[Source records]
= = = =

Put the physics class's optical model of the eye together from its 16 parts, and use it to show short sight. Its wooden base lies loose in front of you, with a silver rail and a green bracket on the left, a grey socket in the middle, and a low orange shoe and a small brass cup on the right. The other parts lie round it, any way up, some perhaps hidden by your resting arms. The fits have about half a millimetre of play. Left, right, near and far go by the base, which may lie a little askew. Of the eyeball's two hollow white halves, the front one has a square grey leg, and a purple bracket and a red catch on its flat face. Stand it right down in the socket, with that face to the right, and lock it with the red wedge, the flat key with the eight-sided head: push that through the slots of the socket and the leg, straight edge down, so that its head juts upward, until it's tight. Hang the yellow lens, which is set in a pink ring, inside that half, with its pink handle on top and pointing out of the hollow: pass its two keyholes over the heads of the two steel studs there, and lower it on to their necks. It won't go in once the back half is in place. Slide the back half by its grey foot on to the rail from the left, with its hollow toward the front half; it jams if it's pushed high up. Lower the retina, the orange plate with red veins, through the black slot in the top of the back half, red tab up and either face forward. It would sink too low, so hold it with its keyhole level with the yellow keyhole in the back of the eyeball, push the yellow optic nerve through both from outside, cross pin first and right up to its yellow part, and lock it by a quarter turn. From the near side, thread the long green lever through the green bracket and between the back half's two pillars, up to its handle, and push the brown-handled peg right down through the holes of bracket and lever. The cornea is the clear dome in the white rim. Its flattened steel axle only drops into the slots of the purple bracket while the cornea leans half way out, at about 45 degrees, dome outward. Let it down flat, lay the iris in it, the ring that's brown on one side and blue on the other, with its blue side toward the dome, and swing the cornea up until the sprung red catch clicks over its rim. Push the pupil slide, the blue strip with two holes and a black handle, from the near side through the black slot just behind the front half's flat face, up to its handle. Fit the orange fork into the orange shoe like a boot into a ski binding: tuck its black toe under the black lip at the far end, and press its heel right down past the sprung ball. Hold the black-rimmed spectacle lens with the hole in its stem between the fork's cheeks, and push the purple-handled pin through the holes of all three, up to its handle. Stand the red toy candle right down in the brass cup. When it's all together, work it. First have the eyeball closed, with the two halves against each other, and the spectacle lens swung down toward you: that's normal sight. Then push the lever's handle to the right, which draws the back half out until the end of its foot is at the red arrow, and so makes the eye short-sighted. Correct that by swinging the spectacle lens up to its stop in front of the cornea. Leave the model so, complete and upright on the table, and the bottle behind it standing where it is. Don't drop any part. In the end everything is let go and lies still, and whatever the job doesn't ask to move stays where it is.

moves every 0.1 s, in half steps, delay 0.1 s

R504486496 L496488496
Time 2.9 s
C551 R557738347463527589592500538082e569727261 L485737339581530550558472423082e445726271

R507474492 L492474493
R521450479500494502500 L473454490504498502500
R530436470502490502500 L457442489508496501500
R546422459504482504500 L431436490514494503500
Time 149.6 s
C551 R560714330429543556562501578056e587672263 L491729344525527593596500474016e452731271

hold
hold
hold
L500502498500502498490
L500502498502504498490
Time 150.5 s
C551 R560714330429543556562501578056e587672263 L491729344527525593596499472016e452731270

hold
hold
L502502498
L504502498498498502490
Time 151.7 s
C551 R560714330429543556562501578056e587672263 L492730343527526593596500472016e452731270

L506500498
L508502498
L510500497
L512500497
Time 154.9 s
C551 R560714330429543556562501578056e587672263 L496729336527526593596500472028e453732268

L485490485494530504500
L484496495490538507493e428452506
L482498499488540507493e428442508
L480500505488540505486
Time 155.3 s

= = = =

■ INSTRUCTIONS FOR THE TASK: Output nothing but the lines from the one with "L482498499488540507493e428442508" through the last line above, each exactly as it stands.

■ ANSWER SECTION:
L482498499488540507493e428442508
L480500505488540505486
Time 155.3 s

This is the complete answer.